Je suis tout bonnement incapable de comprendre ce que mes proches ont subi en contemplant quotidiennement mon corps inerte, vidé de tout esprit. C'est tout comme s'ils se recueillaient face à ma dépouille impudiquement exhibée sous leurs yeux. Durant ces quinze jours léthargiques, ma chair et mes os ont entraîné le contenu de mon crâne, sans scrupule aucun, dans une valse furieuse à destination de l'enfer. Le violent atterrissage, celui qui m'a précisément fait toucher le fond, suffit à me réveiller le 29 novembre. Je croise alors mes proches, tous prêts à remonter. Quand le cauchemar a commencé pour moi, ils s'éveillaient du leur. Ce décalage tenace et persistant n'était d'ailleurs pas des plus faciles à vivre.
« Il faut que tu sois forte, encore ! » me répétait ma mère.
Toujours installés sur cette même terrasse, mon Nikro et moi discutons de l'horrible expérience que nous avons tous traversée, d'un côté du miroir certes opposé. Son chaleureux sourire m'invite à me lever, et lui de régler l'addition. Bras dessus bras dessous, nous arpentons ce bord de mer, celui qui m'a vue renaître, les vagues léchant nos pieds terrés dans le sable humide.
Ce n'est donc qu'après dix-huit mois de silence, dix-huit longs mois de refoulement cuisant que la question se pose. Un viscéral besoin d'exorcisation s'est emparé de ma personne. Il était grand temps pour moi d'entamer cette thérapie salvatrice. En jetant l'encre sur le papier, je crève l'abcès. Enfin, je brise l'épaisse couche de glace qui m’emprisonnait jusqu'alors dans les eaux glacées de ces sinistres et odieux souvenirs.  Avec le recul, je suis fière de clamer haut et fort que cet abominable incident m'a beaucoup enseigné. J'ai appris l'optimisme, le relativisme. J'ai appris la patience, la retenue, le véritable sens de mots tels que chagrin et misère pour ensuite comprendre les sens, l'essence de mots tels que chance et bonheur. J'ai laissé le goût de l'inutile me quitter pour finalement apprendre à vivre, à ne me soucier que du vital, de l'essentiel. J'ai appris la complexité de l'élément démesuré de sens qu'est le temps. J'ai appris que l'on ne pouvait ni le saisir ni le suspendre, mais que l'on peut l'apprivoiser, le dompter, l'entendre passer... et l'écouter.
Je laisse alors la brise caresser nos visages et me conduire à cette authentique conclusion.

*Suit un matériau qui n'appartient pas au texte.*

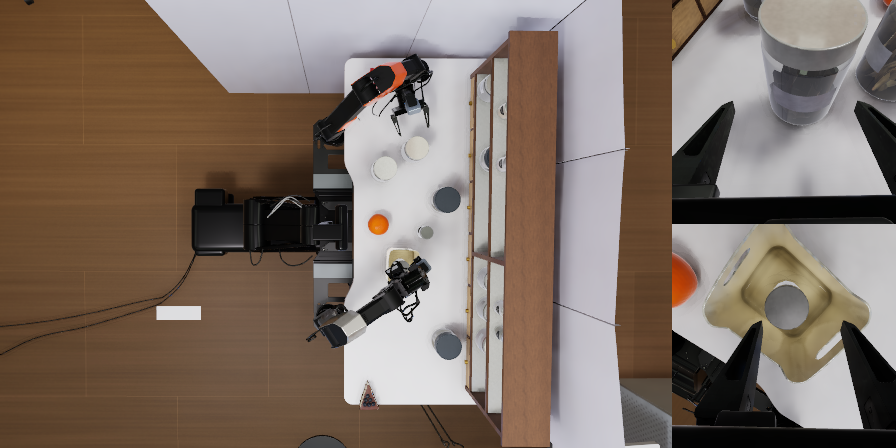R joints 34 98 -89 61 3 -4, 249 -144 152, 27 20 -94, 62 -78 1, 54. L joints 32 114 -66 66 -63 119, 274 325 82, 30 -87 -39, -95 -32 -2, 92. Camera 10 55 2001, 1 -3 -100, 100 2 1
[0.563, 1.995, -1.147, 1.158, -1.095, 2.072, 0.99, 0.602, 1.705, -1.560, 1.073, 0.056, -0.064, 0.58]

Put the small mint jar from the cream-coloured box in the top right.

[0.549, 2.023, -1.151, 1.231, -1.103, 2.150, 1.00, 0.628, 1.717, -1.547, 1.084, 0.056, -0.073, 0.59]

Dix-huit mois plus tard, la vie me rend bien mes sourires. Jeune maman diplômée, mon cœur s'est vu pousser des ailes. Je suis une battante, je suis tenace. J'ai gagné, j'en suis consciente. J'ai amadoué la joie, je respire le bonheur. Entièrement reconstruite, la créature épanouie que je suis devenue ne demande qu'à vivre ; toujours plus beau, toujours plus haut, toujours plus grand, toujours plus vrai. 

 Je suis le phénix qui renaît de ses larmes.